Observability for a 24/7 trading desk

Context

We founded a market-making firm, which meant everything had to be built from the ground up: the engine, the trading algorithms and the infrastructure around them. As co-founder and CTO I designed and wrote the whole system, and it now runs across more than thirty clients in production.

The platform is large. The diagram below shows the whole system and the people who operate it; this case study zooms in on the observability stack, the metrics database and Grafana highlighted below. The core engine and the AI copilot have their own case studies.

The full platform and its actors. This page focuses on the highlighted observability stack: the metrics database and Grafana.

The problem

A market-making desk runs 24/7 with capital permanently at risk across many venues and clients. Without real-time visibility, the team is flying blind.

You cannot tell, at a glance, whether a strategy is healthy: is the spread on target, is the inventory balanced, are quotes fresh?
Problems are expensive and time-sensitive: a stale feed, a spread drifting out of band or a service going quiet can cost money within minutes.
The same questions repeat across more than thirty clients, each on different venues, symbols and accounts.
Raw logs scattered across services are useless for spotting any of this in time.

Objectives

Real-time visibility into every client, venue, symbol and account.
Track the metrics that actually matter for market making: spread, order-book depth, inventory, open orders and own liquidity, fills and PnL.
Detect anomalies and page the team before they turn into losses.
One coherent pipeline, from the services to storage to dashboards and alerts.

My approach

Every Fortuna service emits structured metrics; a pipeline ships them into a time-series database; Grafana sits on top for dashboards and alerting. The result is a single source of truth the whole desk watches.

From services to insight: structured metrics land in a time-series database, and Grafana drives both dashboards and alerts.

The technical solution

The dashboards are built as a single, fully templated Grafana board rather than one per client. Variables for client, exchange, symbol, account, tag, reference currency, asset and interval mean the same board covers every one of the thirty-plus mandates: pick a client and a venue, and every panel reflects it.
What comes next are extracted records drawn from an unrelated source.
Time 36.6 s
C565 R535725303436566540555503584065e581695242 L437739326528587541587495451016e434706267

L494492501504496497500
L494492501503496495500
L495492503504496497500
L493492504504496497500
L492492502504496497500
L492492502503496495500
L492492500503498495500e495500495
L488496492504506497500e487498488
It is organised into sections, each answering a market-making question:

General: ticker, daily volume, PnL and last spread at a glance, with a candlestick chart.
Inventory: balances and how each asset is being used, over time.
Depths: our own order-book depth from 0.5% to 20% off mid, current and average, split by bid and ask side.
Orders: open orders and their freshness, our buy and sell liquidity, and the live ladder we are posting.
Spread: spread over time against target, plus best bid, best ask and mid price.
Trades: buys versus sells, realized PnL and filled volume.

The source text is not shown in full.